The beast’s face looked vaguely human. But in the firelight painting it, she could clearly make out the differences. The elongated ears. The oversize jaws. The wrinkled forehead. The extra hair.
The leering golden eyes.
As though he were toiling to speak, Mike opened his mouth, closed it, opened it again, the lips working like a dying trout.
The creature opened its mouth as if to kiss Mike’s lips. Then its teeth vised down on Mike’s chin. A gurgling, high-pitched yowl sounded from the pit of Mike’s throat. The creature’s teeth hinged together, the bones of Mike’s jaw splintering like balsa wood. Blood gushed around the beast’s writhing lips, Mike’s eyes starey and horrorstruck.
The creature began to shake Mike’s head in its mouth, a stomach-churning growl issuing from its lethal maw.
“Somebody do something!” a shrill voice screamed.
Savannah turned, saw Jessica Clinton waving her arms at the rest of the partygoers, as if they all hadn’t just witnessed the same thing she had.
Then Savannah realized that Jessica had a point. No one was doing anything. Despite the fact that they had the beast outnumbered, despite the fact that some of these men had guns in their vehicles. Despite all this, a man was being devoured before their very eyes.
No. Not just a man.
Mike Freehafer. The boy she’d been certain she would one day marry. They were going to live in a big city. Boston, or maybe even New York. She’d travel with the team, shop at the fancy stores. Then, when he’d struck it big in free agency, they’d settle down, raise a family.
That dream had been brain-dead
and on life support for a long time, but now it was officially over. The beast had reduced Mike to a gore-streaked rag doll.
Jessica Clinton’s words were still ringing in Savannah’s ears when the creature hurled Mike’s lifeless body into the woods and raised its arms to the group. “Will you watch while I use you for food? Won’t you flee so I can experience the pleasure of running you down?”

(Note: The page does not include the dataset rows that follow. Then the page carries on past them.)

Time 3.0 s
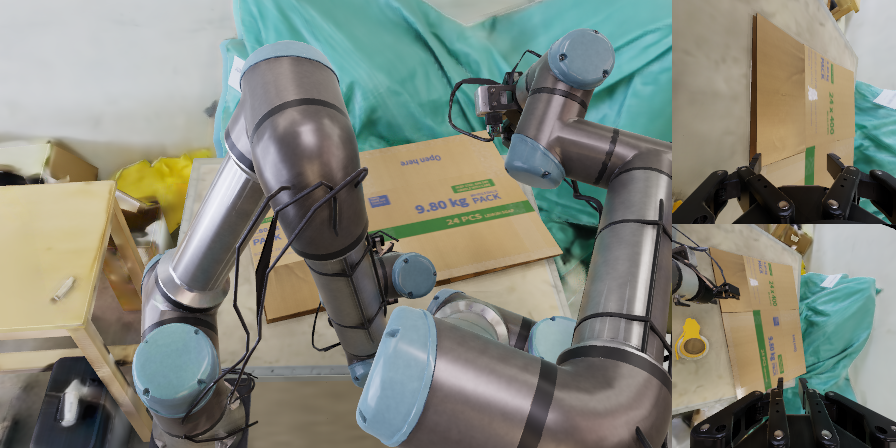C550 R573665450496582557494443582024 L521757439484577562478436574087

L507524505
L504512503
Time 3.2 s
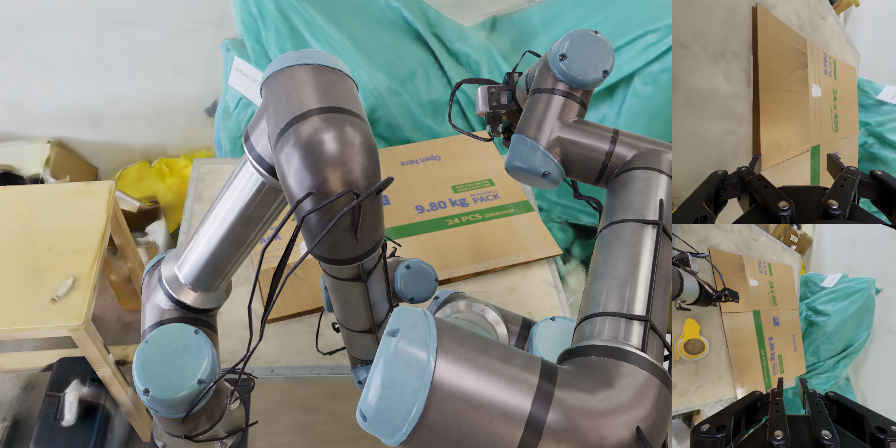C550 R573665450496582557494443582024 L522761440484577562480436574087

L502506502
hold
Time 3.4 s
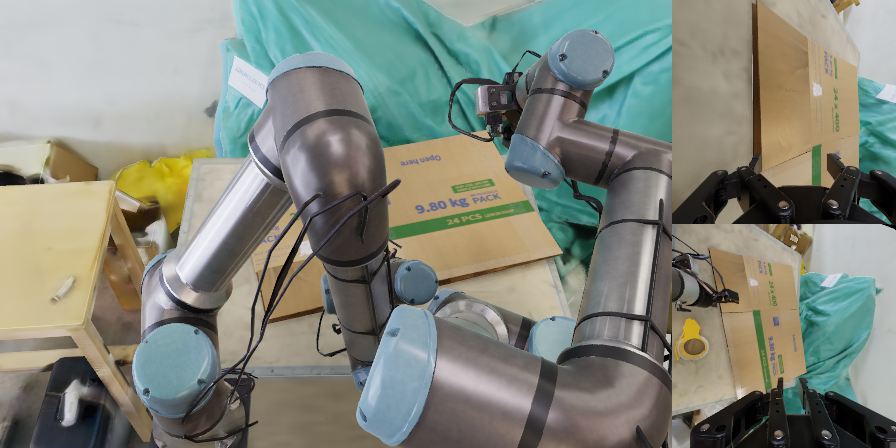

Savannah scanned the faces of her fellow partygoers. Most were still staring at Mike’s twisted body with sick expressions. A few were glancing around, maybe seeking for the one brave soul who would challenge this monster.
Then two figures broke loose from the crowd. One was Dan Clinton.
The other was Joyce.
“What are you doing?” Savannah asked, but Joyce barely heard her.
Joyce had been watching the beast with a growing sense of déjà vu, and for reasons she couldn’t explain, Jessica Clinton’s plea had given her the jolt she needed.
Joyce had no plan, had no idea at all what she would do when she reached the beast; she certainly had no delusions of vanquishing it. Yet something told her this was the moment she’d been waiting for her entire life, the destiny she’d suspected would one day materialize if only she had the courage to embrace it.
She wasn’t a muscular woman, nor was she especially physically fit. She walked a lot, and she ate healthily, but if Mike Freehafer—a former stud athlete in the prime of his life—had been ripped to pieces by the beast, what chance had she?
Little, if she was being objective about this, but objectivity had been her ruler for far too long. In the books she read—and lately, the stories she’d tried to write—anything was possible. They were all about characters stepping outside themselves, confronting deep-seated fears and then living or dying on the basis of their own wiles and fortitude.
At the very least, Joyce had to try.
Why? she heard her mother’s shrill voice demand. Because it’s dangerous? Because it makes you feel rebellious?
Yes, she decided, striding closer. That was precisely why she was doing this. Her mother would have run shrieking in the other direction by now, or perhaps taken refuge in a hollow log.